多くの州の州法は、モデルとなる規制をもとに制定されていますが、2021年2月にそのモデル規制が2021年版 1)に更新されることが公表されました。 今回のコラムではモデル規制の概要と更新された主な内容を説明します。
1.モデル規制の成り立ち
包装法における毒性モデル規制(Model Toxics in Packaging Legislation)は、1989年に米国全体で販売または流通している包装材および包装構成材(クッション材、外部ストラップ、コーティング、インク、ラベル、接着剤などの組立要素)中の重金属の量(具体的には鉛、水銀、カドミウム、6価クロム)を削減することを目的としてCONEG(Coalition of Northeastern Governors) 2)により開発されました。CONEGはコネチカット州、メイン州、マサチューセッツ州、ニューハンプシャー州、ニューヨーク州、ロードアイランド州、バーモント州の7人の知事が共同で州および地域に利益をもたらすことを目的として、地域の問題調査や効果的な解決策を策定、実施する非党派団体です。

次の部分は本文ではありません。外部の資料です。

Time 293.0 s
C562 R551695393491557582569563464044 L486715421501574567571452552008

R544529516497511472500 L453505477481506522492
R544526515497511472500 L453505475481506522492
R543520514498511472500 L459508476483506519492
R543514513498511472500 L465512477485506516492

その後、モデル規則は全米の多くの州に拡大し、現在では19の州がモデル規則を採用しています。モデル規則を採用した各州の実施状況とモデル規則との一貫性を確保するために1992年、TPCH(Toxics in Packaging Clearinghouse) 3)が設立されました。 モデル規則は2004年、2008年、2012年の改訂ののち、今回の2021年版モデル規制案を2020年7月にTPCHが公表し、意見募集 4)を行いました。 意見募集の結果 5)についてもTPCHのウェブサイトで確認できます。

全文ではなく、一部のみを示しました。